I originally wanted to go for Labor Day weekend to celebrate my birthday but blah blah blah for boring reasons it didn't work out. I had a lovely birthday party at home with some friends and we decided we'd try Yellow Springs again in a few weeks. I was not super proactive about planning the trip; at the end of most weeks I feel like I could sleep the entire weekend and be perfectly happy. Eli insisted that we go, so we went. I think he knew we needed it.

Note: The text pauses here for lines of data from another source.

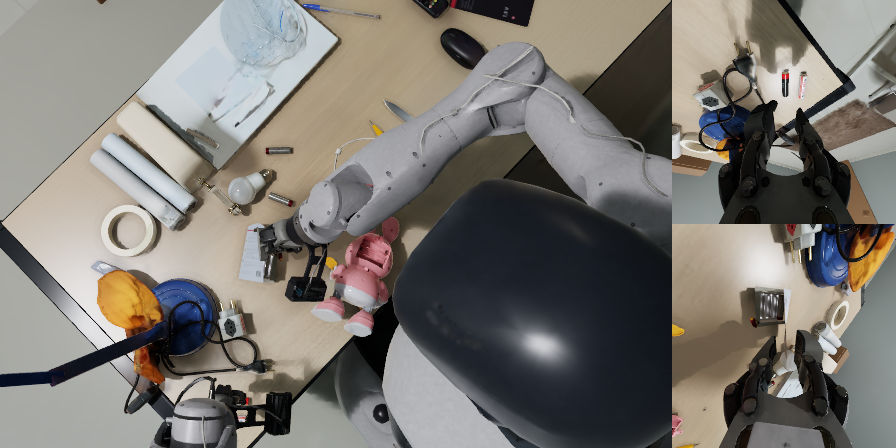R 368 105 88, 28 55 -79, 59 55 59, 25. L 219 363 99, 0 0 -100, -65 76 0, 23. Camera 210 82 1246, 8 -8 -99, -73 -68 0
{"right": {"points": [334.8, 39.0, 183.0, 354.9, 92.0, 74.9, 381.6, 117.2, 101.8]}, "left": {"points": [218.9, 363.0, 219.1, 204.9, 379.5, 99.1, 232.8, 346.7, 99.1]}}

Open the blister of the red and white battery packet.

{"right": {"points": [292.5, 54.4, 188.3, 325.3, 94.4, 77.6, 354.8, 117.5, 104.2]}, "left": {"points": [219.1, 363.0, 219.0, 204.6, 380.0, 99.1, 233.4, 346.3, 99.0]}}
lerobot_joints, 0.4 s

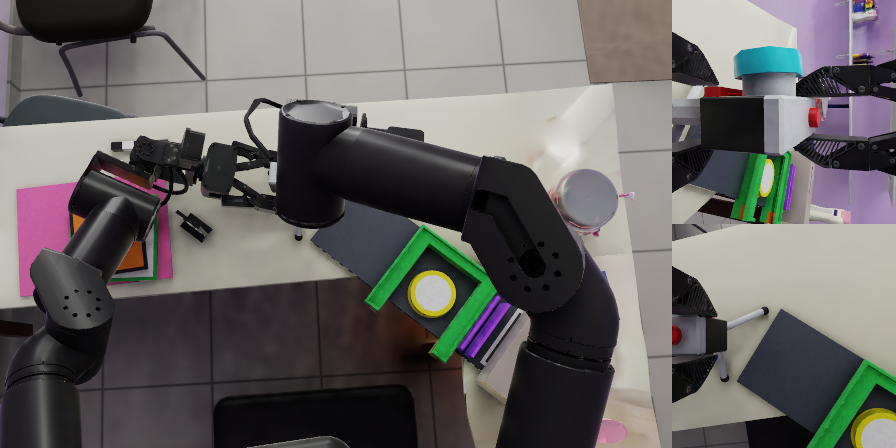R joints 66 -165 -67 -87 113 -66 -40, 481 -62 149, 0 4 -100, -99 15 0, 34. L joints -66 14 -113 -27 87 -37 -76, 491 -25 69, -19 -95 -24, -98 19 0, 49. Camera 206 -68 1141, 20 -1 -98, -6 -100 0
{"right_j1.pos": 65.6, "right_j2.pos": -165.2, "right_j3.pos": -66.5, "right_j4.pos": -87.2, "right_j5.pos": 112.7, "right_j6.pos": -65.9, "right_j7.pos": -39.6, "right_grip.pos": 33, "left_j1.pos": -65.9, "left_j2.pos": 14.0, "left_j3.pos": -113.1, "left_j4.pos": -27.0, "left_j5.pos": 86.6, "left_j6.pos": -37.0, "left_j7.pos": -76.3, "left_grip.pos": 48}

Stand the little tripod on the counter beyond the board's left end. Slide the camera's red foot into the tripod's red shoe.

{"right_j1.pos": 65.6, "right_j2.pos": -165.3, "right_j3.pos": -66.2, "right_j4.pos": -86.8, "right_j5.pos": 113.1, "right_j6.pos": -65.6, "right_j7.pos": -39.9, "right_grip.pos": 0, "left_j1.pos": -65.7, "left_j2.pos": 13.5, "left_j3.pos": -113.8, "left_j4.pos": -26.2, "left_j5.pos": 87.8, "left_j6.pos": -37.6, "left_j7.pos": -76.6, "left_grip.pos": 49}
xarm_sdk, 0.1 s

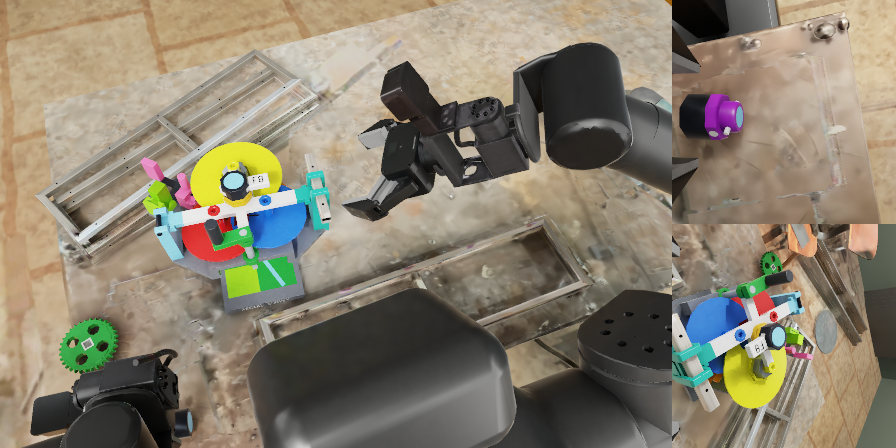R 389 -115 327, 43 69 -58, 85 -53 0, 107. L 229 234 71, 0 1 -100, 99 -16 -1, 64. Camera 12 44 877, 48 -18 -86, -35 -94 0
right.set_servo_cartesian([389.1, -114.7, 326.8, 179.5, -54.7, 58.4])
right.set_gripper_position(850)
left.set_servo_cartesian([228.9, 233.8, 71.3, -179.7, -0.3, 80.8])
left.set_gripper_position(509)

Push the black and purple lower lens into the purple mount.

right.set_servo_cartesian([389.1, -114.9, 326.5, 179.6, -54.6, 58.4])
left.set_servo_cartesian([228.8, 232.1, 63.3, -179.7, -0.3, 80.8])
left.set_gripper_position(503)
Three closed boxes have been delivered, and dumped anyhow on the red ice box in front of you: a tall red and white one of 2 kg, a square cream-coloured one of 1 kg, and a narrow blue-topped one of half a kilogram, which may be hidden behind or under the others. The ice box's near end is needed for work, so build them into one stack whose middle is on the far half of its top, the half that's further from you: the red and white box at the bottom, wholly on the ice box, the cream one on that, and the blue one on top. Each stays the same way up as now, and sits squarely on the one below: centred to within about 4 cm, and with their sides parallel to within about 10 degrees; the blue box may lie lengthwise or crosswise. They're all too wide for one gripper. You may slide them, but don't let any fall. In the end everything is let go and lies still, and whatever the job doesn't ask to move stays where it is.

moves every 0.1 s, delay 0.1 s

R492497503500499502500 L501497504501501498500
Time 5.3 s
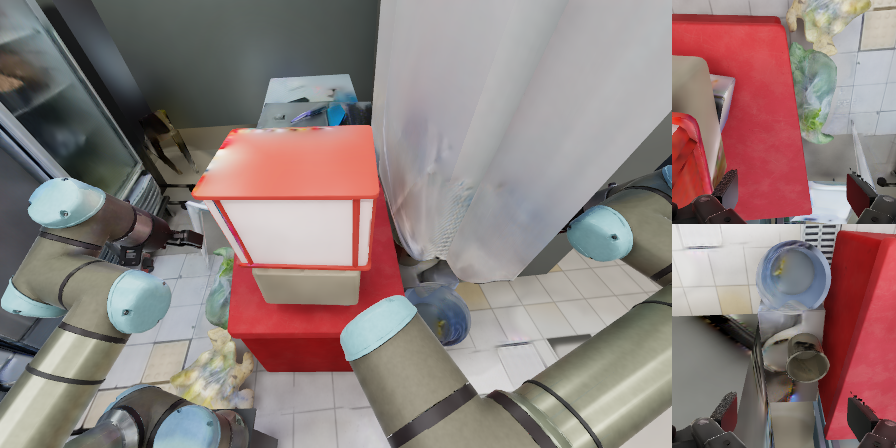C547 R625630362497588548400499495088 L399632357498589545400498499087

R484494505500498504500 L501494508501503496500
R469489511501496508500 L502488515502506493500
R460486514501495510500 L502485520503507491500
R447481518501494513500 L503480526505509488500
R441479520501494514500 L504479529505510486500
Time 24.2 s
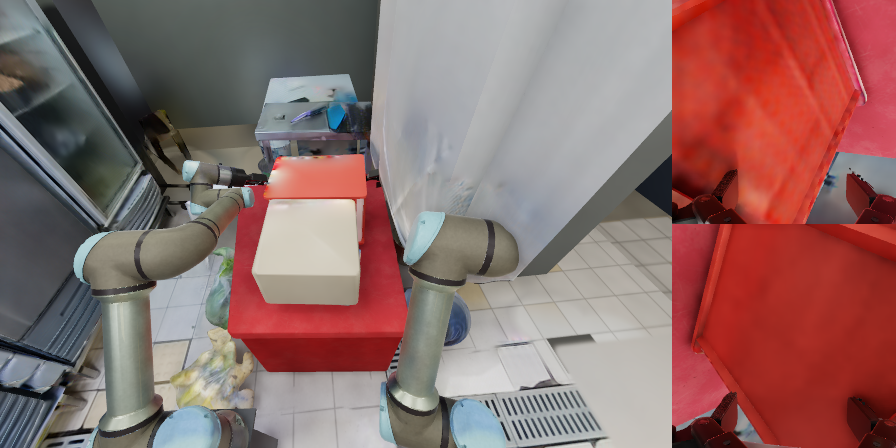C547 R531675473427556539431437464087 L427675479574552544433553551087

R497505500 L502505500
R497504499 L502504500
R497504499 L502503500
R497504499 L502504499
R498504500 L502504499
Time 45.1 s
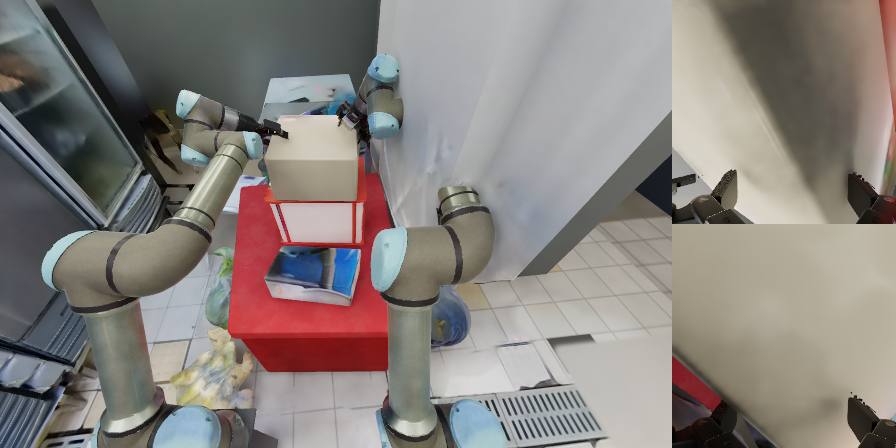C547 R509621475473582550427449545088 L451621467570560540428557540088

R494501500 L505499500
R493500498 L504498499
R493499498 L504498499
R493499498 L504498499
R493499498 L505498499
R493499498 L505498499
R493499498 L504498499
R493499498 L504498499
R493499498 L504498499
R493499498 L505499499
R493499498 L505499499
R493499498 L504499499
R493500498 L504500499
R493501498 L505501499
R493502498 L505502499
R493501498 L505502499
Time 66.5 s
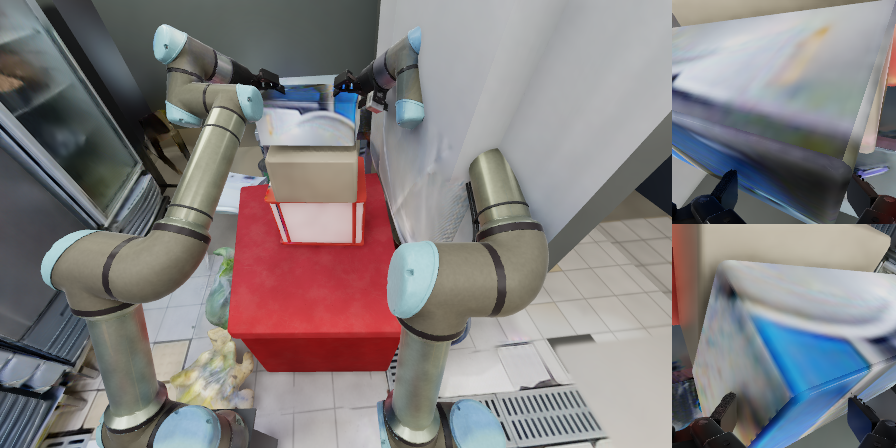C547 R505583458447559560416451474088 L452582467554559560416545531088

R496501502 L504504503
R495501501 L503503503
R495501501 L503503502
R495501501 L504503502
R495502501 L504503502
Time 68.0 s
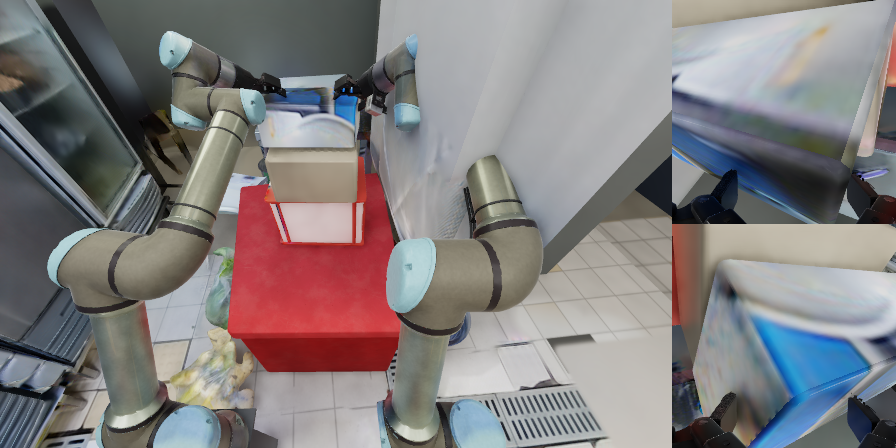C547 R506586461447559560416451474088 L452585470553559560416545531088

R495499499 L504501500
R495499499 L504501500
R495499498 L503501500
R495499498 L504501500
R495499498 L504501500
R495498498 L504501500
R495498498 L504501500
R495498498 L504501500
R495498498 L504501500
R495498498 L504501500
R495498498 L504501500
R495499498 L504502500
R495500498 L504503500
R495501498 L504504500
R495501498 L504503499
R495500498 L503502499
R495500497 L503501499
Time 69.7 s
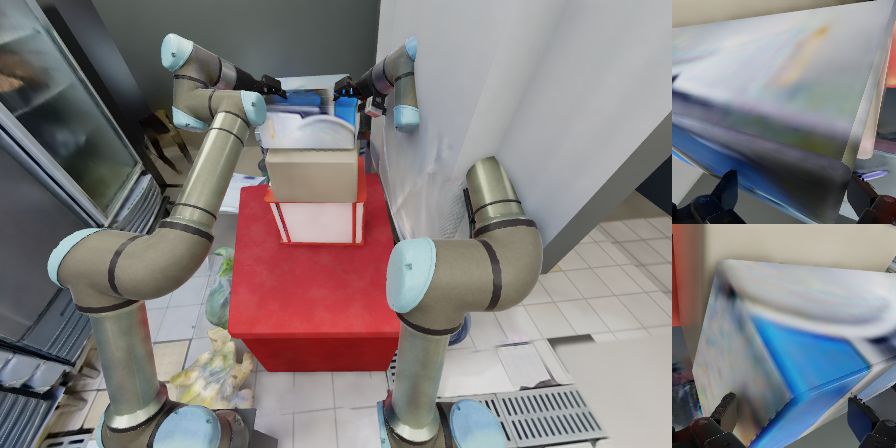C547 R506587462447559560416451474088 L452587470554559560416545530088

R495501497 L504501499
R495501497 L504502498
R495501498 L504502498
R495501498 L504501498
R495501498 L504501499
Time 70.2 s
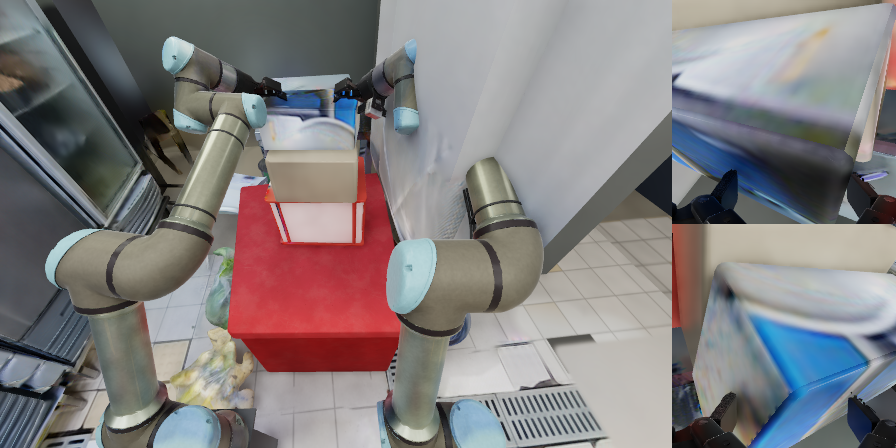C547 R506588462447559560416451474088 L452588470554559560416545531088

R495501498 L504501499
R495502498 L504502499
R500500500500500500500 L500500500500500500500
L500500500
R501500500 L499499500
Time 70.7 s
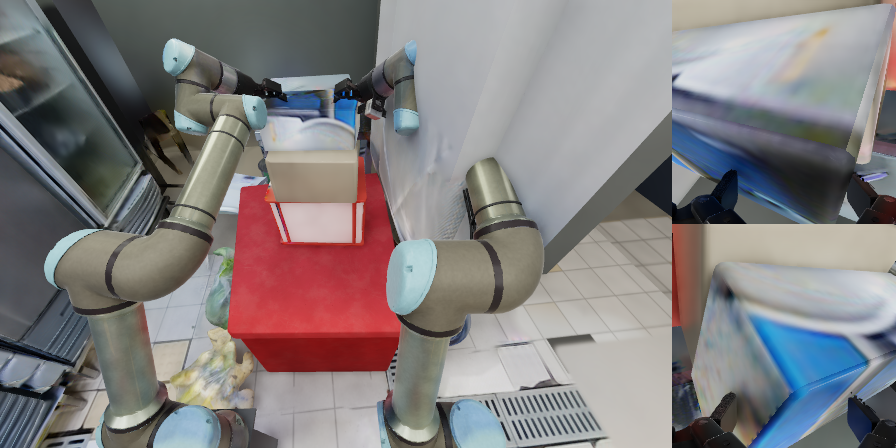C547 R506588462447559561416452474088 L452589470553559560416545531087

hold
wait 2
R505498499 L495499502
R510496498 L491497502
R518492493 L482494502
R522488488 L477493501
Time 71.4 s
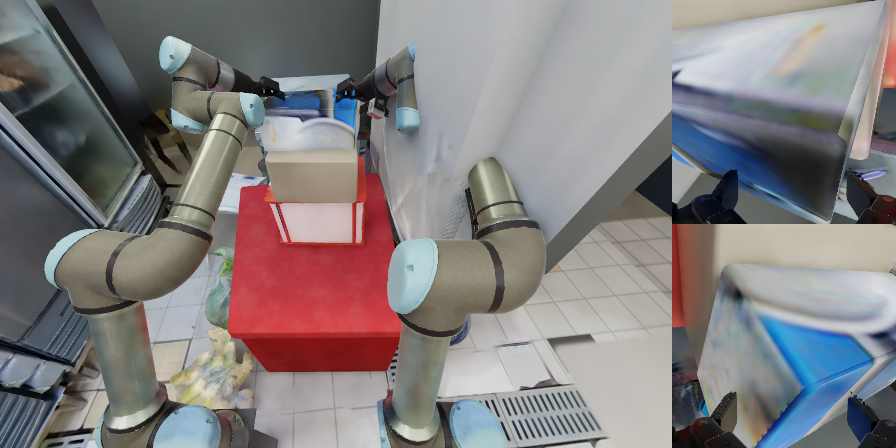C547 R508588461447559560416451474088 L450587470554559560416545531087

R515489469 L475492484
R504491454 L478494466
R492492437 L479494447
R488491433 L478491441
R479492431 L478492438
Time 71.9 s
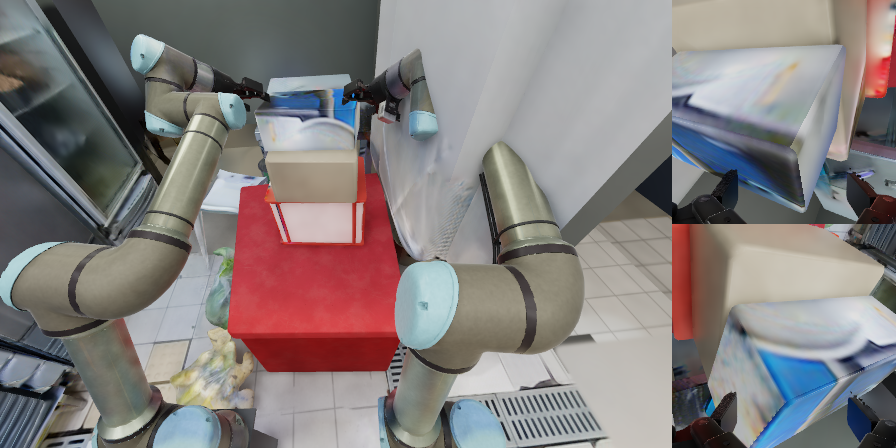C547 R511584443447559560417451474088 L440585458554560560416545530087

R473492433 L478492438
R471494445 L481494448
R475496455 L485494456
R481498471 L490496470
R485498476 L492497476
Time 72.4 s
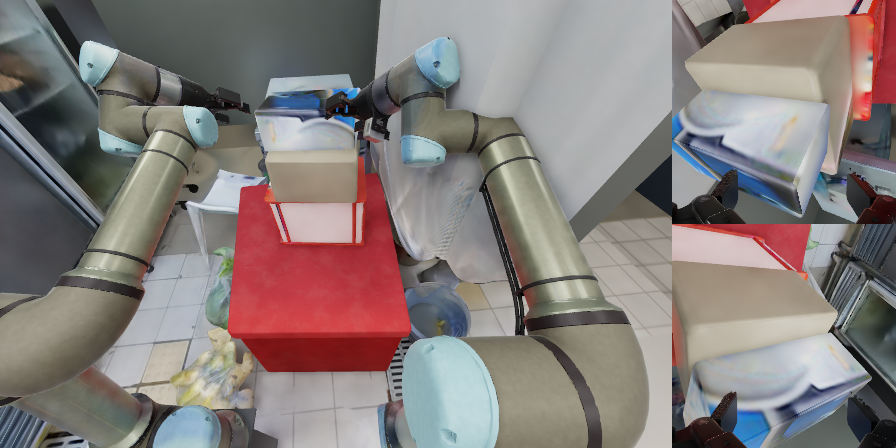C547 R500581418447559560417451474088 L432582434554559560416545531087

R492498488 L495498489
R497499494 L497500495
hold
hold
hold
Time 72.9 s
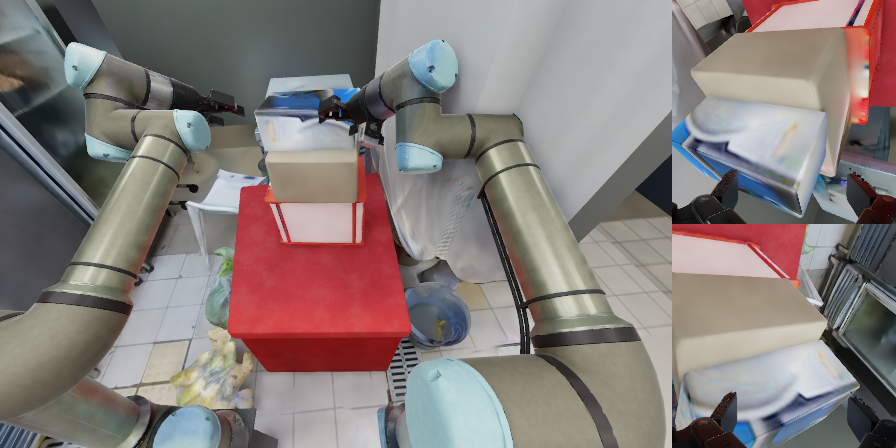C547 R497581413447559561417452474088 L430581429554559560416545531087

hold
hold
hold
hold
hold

Friday night we checked into our adorable (and super cheap) Airbnb loft above a local family's detached garage and headed straight for Yellow Springs Brewery (#priorities). We ate some really great meals at Sunrise Cafe and Winds Cafe and took a couple of long walks in the woods. Each morning we walked by an old building that had been converted to office space and art studios. Eli kept insisting it was haunted, but I was daydreaming about uprooting my life and opening a private practice inside; I'd walk to work and set up my desk underneath a big window with a woodsy view. On a Sunday morning whim, we drove down the street to Young's Jersey Dairy in search of pumpkins.  They had plenty lined up for sale but we decided it made more sense to hop on a wagon full of young children and wade into a muddy patch to clip our own pumpkins off their vines. We wrapped up the weekend with a swirl of soft serve at Corner Cone

Occasionally a client will tell me that he or she is too busy for therapy. I explain that sometimes adding another thing to your plate doesn't necessarily add fact, therapy can help to relieve stress in a number of ways. That's how I felt about our trip. I'm not home as much as I'd like to be and we'd travelled to our friends' wedding in Pittsburgh the weekend before, so at first I wasn't necessarily into the idea of back-to-back weekends away. In the end, I felt refreshed. I had a really pleasant and relaxed extended hang with my partner. 

Basically, if you can go to Yellow Springs (or anywhere that calms and inspires you), you should.